Le Magazine de Polytechnique Montréal
Une vision porteuse de transformation : Marc Parent, Po 84, génie mécanique, président et chef de la direction de CAE
Point de vue
Sous la direction de Marc Parent, CAE a connu, au cours des dix dernières années, une transformation majeure qui en a fait un chef de file mondial en formation. M. Parent explique les raisons de ce succès.

À quand remonte votre passion pour l’aéronautique ?
Je suis passionné d’aviation depuis mon plus jeune âge, et je suis entré dans les cadets de l’air à l’âge de 13 ans. J’ai obtenu mes ailes de pilote à 17 ans, deux ans avant d’apprendre à conduire une auto ! Ma mère devait me conduire à l’aéroport pour que j’aille piloter.
À Polytechnique, j’ai choisi la spécialisation aéronautique pour pouvoir poursuivre cette passion.
Quel genre d’étudiant étiez-vous ?
Comme ma spécialisation me permettait de nourrir ma passion, j’étais un élève extrêmement motivé. C’était le « fun » pour moi d’aller aux cours, les profs étaient intéressants, et je me suis fait des amis que j’ai conservés.
À Polytechnique, les premières années sont quand même difficiles, il faut travailler fort. Cela force les jeunes étudiants à travailler en équipe et à aller chercher des solutions. Dans mes cours, j’ai compris que pour résoudre un problème, il faut commencer par le comprendre. Quand on comprend, on a 95 % de la solution.
J’ai appris la rigueur à Polytechnique et je l’applique partout. Ces compétences préparent bien à l’entrée dans la vie professionnelle. Mes années à Polytechnique ont été parmi les meilleures de ma vie !

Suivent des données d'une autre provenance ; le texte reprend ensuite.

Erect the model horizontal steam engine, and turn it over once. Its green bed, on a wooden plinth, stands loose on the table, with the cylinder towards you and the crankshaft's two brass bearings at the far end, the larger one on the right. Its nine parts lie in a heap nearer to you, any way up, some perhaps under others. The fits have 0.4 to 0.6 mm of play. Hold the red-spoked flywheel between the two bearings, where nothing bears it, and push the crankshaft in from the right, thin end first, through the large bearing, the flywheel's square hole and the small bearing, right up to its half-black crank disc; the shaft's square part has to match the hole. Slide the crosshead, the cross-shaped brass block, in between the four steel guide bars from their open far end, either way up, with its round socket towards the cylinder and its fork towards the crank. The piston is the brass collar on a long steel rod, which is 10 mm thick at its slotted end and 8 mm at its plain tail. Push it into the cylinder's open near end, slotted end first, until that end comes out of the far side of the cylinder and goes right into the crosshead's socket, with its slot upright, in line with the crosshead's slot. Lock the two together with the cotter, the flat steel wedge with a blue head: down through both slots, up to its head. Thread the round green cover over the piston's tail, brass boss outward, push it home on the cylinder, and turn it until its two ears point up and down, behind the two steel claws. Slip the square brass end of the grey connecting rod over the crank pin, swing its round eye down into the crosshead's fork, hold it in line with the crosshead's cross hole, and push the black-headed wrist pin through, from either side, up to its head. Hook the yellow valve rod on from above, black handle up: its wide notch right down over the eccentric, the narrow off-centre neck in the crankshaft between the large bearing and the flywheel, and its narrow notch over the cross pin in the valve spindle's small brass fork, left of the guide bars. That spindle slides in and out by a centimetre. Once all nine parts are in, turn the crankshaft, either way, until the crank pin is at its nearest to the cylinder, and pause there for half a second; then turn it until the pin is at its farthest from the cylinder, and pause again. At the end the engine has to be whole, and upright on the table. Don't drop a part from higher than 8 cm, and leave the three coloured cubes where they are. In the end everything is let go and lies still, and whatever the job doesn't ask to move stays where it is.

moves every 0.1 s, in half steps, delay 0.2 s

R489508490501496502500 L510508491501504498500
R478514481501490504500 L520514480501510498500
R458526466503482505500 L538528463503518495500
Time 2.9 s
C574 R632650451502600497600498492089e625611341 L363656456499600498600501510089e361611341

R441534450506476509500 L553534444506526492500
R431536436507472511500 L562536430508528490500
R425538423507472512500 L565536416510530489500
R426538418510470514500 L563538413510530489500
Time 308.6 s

Quelle vision de l’industrie canadienne de l’aéronautique vous êtes-vous forgée ?
Quand j’ai obtenu mon diplôme d’ingénieur, l’industrie aéronautique connaissait des difficultés. Les gens ne croyaient pas que le secteur aéronautique allait remonter et devenir une industrie prospère. Mais cela ne m’a pas arrêté. J’étais un passionné d’aviation, et je le suis toujours. Alors je me suis fié à mon instinct.
L’industrie aéronautique québécoise a connu une grande résilience et, aujourd’hui, elle est la troisième grappe aérospatiale au monde ! C’est une industrie innovatrice qui est capable d’attirer les investissements étrangers. CAE en est le parfait exemple : nous sommes présents dans 35 pays, nous avons des clients dans plus de 130 pays. La majorité de nos revenus provient de l’extérieur du Canada !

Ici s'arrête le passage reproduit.